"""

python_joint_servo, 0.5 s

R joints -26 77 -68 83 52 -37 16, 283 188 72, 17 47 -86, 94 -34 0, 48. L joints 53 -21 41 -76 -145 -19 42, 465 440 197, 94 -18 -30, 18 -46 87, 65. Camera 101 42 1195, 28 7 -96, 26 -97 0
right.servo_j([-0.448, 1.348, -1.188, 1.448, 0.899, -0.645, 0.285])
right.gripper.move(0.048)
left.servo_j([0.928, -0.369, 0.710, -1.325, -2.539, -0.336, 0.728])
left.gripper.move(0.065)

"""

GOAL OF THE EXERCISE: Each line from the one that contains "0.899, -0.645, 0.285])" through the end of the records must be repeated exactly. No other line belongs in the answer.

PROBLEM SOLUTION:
right.servo_j([-0.448, 1.348, -1.188, 1.448, 0.899, -0.645, 0.285])
right.gripper.move(0.048)
left.servo_j([0.928, -0.369, 0.710, -1.325, -2.539, -0.336, 0.728])
left.gripper.move(0.065)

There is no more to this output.